Regional anthem of the Northern Mariana Islands

"Gi Talo Gi Halom Tasi" (/ch/; "In the Middle of the Sea"), also known as "Satil matawal Pacifico" (/cal/), is the regional anthem of the Northern Mariana Islands, a commonwealth of the United States.

==History==
The Chamorro lyrics for the official commonwealth anthem of the Commonwealth of the Northern Mariana Islands (CNMI) were jointly written by brothers Jose and Joaquin Pangelinan, presumably around the time after the Second World War had ended.
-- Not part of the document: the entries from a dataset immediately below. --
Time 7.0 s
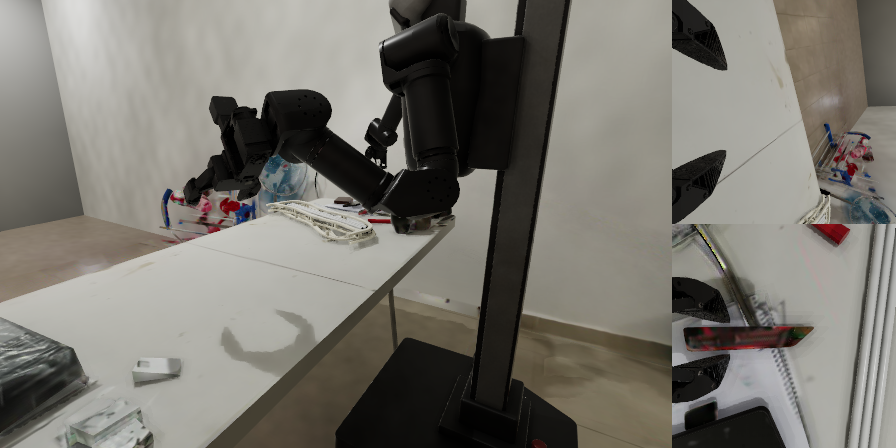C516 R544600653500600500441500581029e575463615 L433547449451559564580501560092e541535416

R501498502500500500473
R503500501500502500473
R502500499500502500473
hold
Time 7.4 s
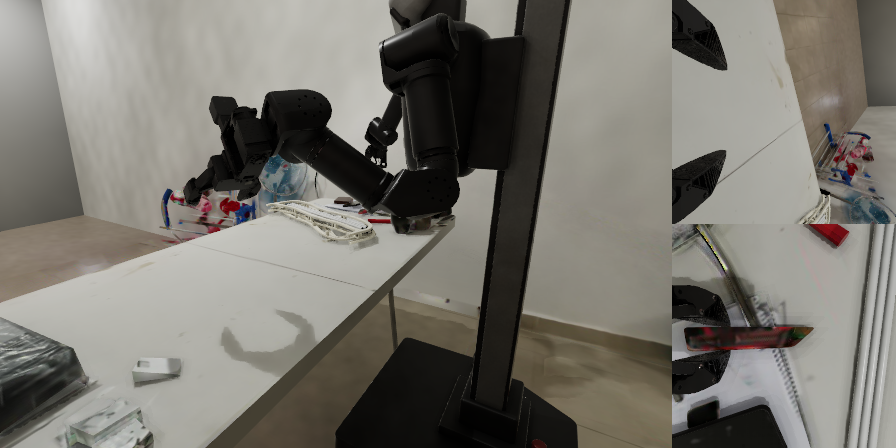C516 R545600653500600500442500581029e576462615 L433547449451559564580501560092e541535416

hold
The Carolinian lyrics for the CNMI's commonwealth anthem were written by David Kapileo Peter "Taulamwaar" the day before the signing of the Covenant in 1976. David Marciano assisted with parts of the Carolinian version of the lyrics, and his contributions were incorporated before being sang for the first time on the day that the Covenant with the United States of America was signed. Vicente "Kilili" Sablan Sr., former mayor of the Northern Mariana Islands capital, Saipan, assisted by translating the lyrics into English and Japanese. The Rematau band was the first group to sing and record the "Commonwealth National Anthem".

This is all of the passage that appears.